Un accord conclu à Kouaoua

Après plus d’une année de conflits entre la SLN et des jeunes de la commune de Kouaoua, un accord a finalement été signé, le 4 juillet, en présence de l’État.

La SLN tente de remettre ses mines en ordre de marche. Alors que le métallurgiste a de nouveau sollicité des autorisations d’exportation de minerai, elle peine à atteindre ses objectifs fixés par arrêté du gouvernement dans le cadre de son plan « quatre millions de tonnes ». Les mouvements et blocages qui empoisonnent le fonctionnement de la SLN sont une des raisons du retard dans la mise en œuvre. C’est précisément ce qui a poussé l’opérateur à réformer sa démarche de « responsabilité sociétale de l’entreprise » et revoir ses relations avec les populations locales, en ouvrant notamment un bureau des communautés.

Le travail engagé, en particulier à Kouaoua où la situation était très tendue, a permis d’aboutir à un protocole de fin de conflit. La SLN s’engage notamment à renoncer à l’exploitation du site dit « périphérique ouest », sans contrepartie. Les parties s’engagent également à se rapprocher des districts de Leweo et de Canala afin de faire connaître le protocole d’accord et les décisions qu’il contient. L’idée est également de structurer les relations entre les populations et les mineurs de façon à éviter de retomber dans une situation conflictuelle.
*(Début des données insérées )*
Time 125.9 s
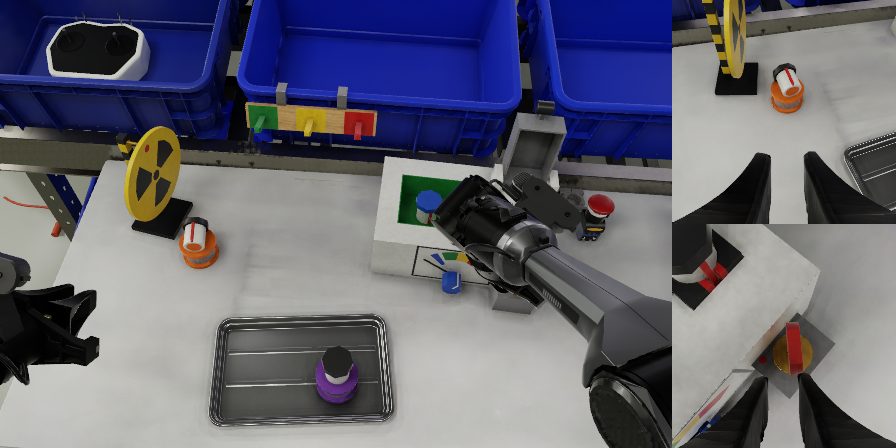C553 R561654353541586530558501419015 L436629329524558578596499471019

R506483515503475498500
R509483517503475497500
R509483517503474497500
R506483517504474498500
Le dernier point du protocole illustre le mouvement de fond des populations des communes minières qui se sentent laissées pour compte. Il est prévu de « demander aux autorités compétentes, la mise en place d’un projet de dispositif de dédommagement, et de redevance minière pour la région de Kawipa ». Si la redevance minière est dans les tuyaux depuis maintenant de nombreuses années sans que les responsables politiques parviennent à la mettre en œuvre, l’idée d’un dédommagement pour les populations locales est nouvelle et devrait faire des émules parmi les communes minières de la côte Est.

Meilleur partage des richesses

Si ces dédommagements sont fréquents au niveau international, c’est moins le cas dans les territoires français. Cette situation est, d’une certaine manière, le fruit du manque de stratégie en matière minière qui a poussé les populations à se mobiliser pour mettre en lumière des situations qu’elles estimaient anormales et réclamer un meilleur partage des richesses tirées du nickel. Reste à savoir comment se passeront les négociations à venir sur ce sujet et si la SLN aura les moyens de ses ambitions. Dans le cas contraire, si les promesses devaient ne pas être tenues, un retour aux tensions serait à prévoir.
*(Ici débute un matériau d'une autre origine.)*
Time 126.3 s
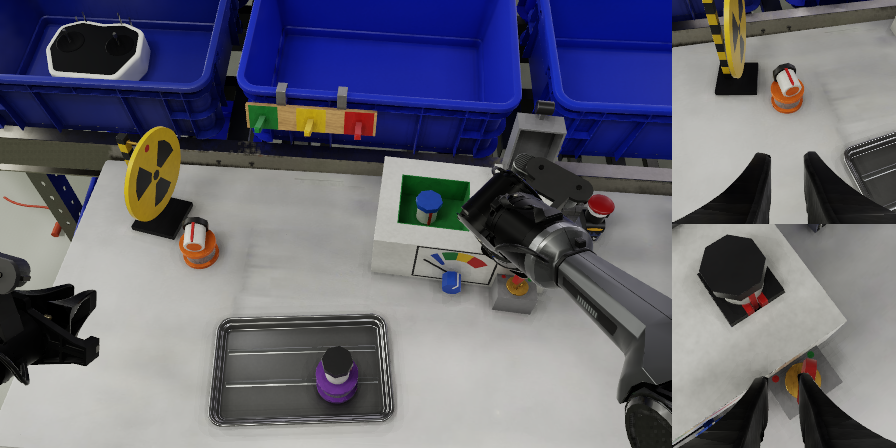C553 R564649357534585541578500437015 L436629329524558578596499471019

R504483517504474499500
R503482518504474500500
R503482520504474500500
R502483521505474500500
Qui pour investir dans la SLN ?

Si les relations conflictuelles, en particulier sur la côte Est, ont été un frein à la mise en œuvre du plan d’exportation de quatre millions de tonnes, les investissements à réaliser sont également importants. Pour mettre en œuvre le plan, il faudrait mettre sur la table un peu plus de 10 milliards de francs. Cet argent, la SLN ne l’a pas. Pas plus que ses actionnaires, la STCPI composée des collectivités calédoniennes ou d’Eramet, sa maison mère, dont les comptes sont dans le rouge et qui suspend des projets à travers le monde ou cherche à vendre certaines de ses filiales et notamment Aubert-Duval.

La mine est le seul moyen pour l’entreprise de réduire ses pertes qui restent encore colossales. D’ici le mois de septembre, la dernière tranche du prêt de l’État sera tirée et permettra de compenser les pertes d’exploitation jusqu’au premier trimestre, voire légèrement davantage, mais pas d’investir. Après ? La SLN entrera en terre inconnue et avec des perspectives incertaines. Personne ne souhaite mettre la main à la poche et c’est pourtant la seule chose pour sauver l’opérateur historique qui emploie directement près de 2 000 personnes.

Comme l’avait souligné le Cese dans son avis sur la modification du code minier permettant à la SLN et à Vale NC d’exporter du minerai des réserves de Tiébaghi et Goro, il y a un risque de voir se transformer les métallurgistes en mineurs. Un risque d’autant plus grand que les besoins d’investissements de la SLN ne concernent pas seulement la mine, mais aussi l’usine de Doniambo qui est vieillissante et dont l’un des fours devra être remplacé dans les deux ans. C’est également le cas en matière d’électricité. Si le projet initial prévoyait que la collectivité s’occupe du financement de la nouvelle centrale électrique, le changement de stratégie de Nouvelle-Calédonie Énergie pourrait bien ouvrir d’autres perspectives.